Note: The python ./cumulus-message-adapter.zip is interchangeable with __main__.py if the cumulus-message-adapter.zip is up-to-date with the code.

# Cumulus Message or Cumulus Remote Message in:
python ./cumulus-message-adapter.zip loadAndUpdateRemoteEvent
'{
  "event": <event_json>
}'

# Cumulus Message, Lambda Context, and schemas in:
python ./cumulus-message-adapter.zip loadNestedEvent
'{
  "event": <event_json>,
  "context": <context_json>,
  "schemas": <schemas_json>
}'

# Call inner handler

# Send result as <handler_response_json> to produce Cumulus Message out:
python ./cumulus-message-adapter.zip createNextEvent
'{
  "event": <event_json>,
  "handler_response": <handler_response_json>,
  "message_config": <message_config_json>,
  "schemas": <schemas_json>
}'

These functions should be run in the order outlined above. The output of loadAndUpdateRemoteEvent should be sent as <event_json> to createNextEvent. The output of the loadNestedEvent should be fed to a "business function" and the output should be the <handler_response_json> sent to createNextEvent. More details on these values is provided in sections below.

Streaming Interface

The CMA also offers a streaming interface that utilizes the commands listed above, but allows for a command/response to be issued without incurring the overhead of loading a subprocess/reloading python dependencies repeatedly:

python ./cumulus_message_adapter.zip stream

With the above invocation, commands can be run by outputting to STDIN in the following format:

COMMAND
{ JSON PAYLOAD (may be multi-line) }
<EOC>

The CMA will respond with a JSON response string if the command is successful, else throw an error and output to STDERR as with the single-command invocation:

{ JSON OUTPUT }
<EOC>

To signal an end to the process, send the following input:

<EXIT>

Cumulus Message schemas

Cumulus Messages come in 2 flavors: The full Cumulus Message and the Cumulus Remote Message.

Because of the potential size of a Cumulus message, mainly the "payload" field, a task can be set via configuration to store a portion of its output on S3 with a message key Remote Message that defines how to retrieve it and an empty JSON object {} in its place. If the portion of the message targeted exceeds the configured MaxSize (defaults to 0 bytes) it will be written to S3.

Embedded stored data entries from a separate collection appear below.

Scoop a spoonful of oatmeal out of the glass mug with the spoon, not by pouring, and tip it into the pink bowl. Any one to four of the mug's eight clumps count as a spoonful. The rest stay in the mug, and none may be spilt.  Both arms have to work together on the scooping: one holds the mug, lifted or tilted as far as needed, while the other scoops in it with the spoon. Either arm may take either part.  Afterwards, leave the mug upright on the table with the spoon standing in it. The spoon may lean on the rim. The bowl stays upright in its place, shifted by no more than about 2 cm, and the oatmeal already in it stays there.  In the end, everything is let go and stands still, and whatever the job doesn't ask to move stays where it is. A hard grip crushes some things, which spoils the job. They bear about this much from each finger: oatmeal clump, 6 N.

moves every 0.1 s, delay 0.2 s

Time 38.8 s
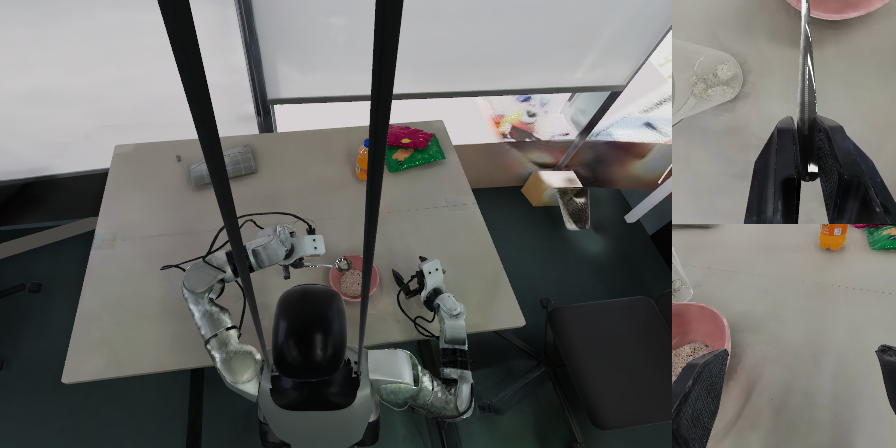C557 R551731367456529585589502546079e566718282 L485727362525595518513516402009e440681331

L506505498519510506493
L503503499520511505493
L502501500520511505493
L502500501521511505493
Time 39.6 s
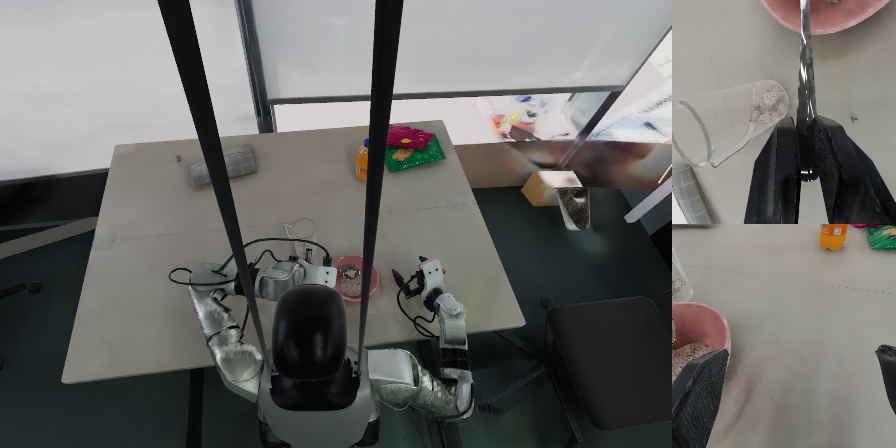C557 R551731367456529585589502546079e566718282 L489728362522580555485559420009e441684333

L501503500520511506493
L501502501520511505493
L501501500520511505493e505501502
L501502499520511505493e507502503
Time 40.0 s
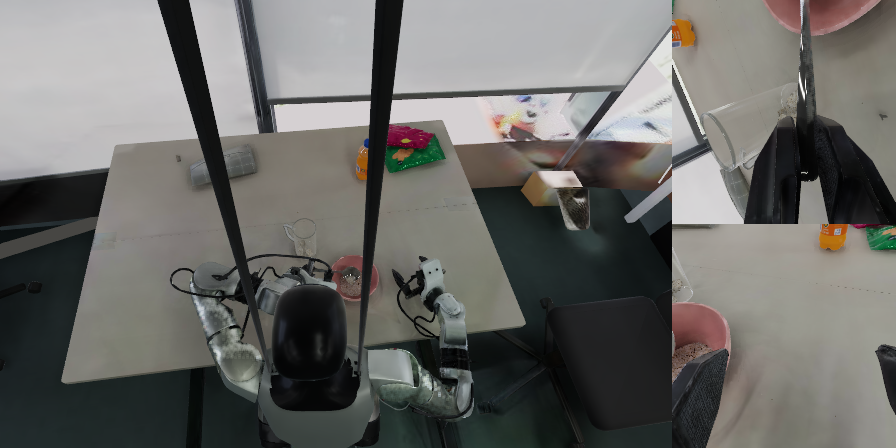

Remote Message Configuration

The CMA remote message functionality can be configured using parameters in several ways:

Please note that the parameter event.$: '$' is required when using Step Function parameters to configure the CMA.

Partial Message

Setting the Path/Target path in the ReplaceConfig parameter (and optionally a non-default MaxSize)

DiscoverGranules:
  Parameters:
    cma:
      event.$: '$'
      ReplaceConfig:
        MaxSize: 1
        Path: '$.payload'
        TargetPath: '$.payload'

will result in any payload output larger than the MaxSize (in bytes) to be written to S3. The CMA will then mark that the key has been replaced via a replace key on the event. When the CMA picks up the replace key in future steps, it will attempt to retrieve the output from S3 and write it back to payload.

Note that you can optionally use a different TargetPath than Path, however as the target is a JSON path there must be a key to target for replacement in the output of that step. Also note that the JSON path specified must target one node, otherwise the CMA will error, as it does not support multiple replacement targets.

If TargetPath is omitted, it will default to the value for Path.

Full Message

Setting the following parameters for a lambda:

DiscoverGranules:
  Parameters:
    cma:
      event.$: '$'
      ReplaceConfig:
        FullMessage: true

will result in the CMA assuming the entire inbound message should be stored to S3 if it exceeds the default max size.

This is effectively the same as doing:

DiscoverGranules:
  Parameters:
    cma:
      event.$: '$'
      ReplaceConfig:
        MaxSize: 10000
        Path: '$'
        TargetPath: '$'

Cumulus Message example:

{
  "task_config": {
    "inlinestr": "prefix{meta.foo}suffix",
    "array": "{[$.meta.foo]}",
    "object": "{{$.meta}}"
  },
  "cumulus_meta": {
    "message_source": "sfn",
    "state_machine": "arn:aws:states:us-east-1:1234:stateMachine:MySfn",
    "execution_name": "MyExecution__id-1234",
    "id": "id-1234"
  },
  "meta": {
    "foo": "bar"
  },
  "payload": {
    "anykey": "anyvalue"
  }
}

Cumulus Remote Message example:

The message may contain a reference to an S3 Bucket, Key and TargetPath as follows:

{
  "replace": {
    "Bucket": "cumulus-bucket",
    "Key": "my-large-event.json",
    "TargetPath": "$"
  },
  "cumulus_meta": {}
}

Task Configuration

Task configuration (corresponding to task_config shown above) is used to construct the config object sent to the business function.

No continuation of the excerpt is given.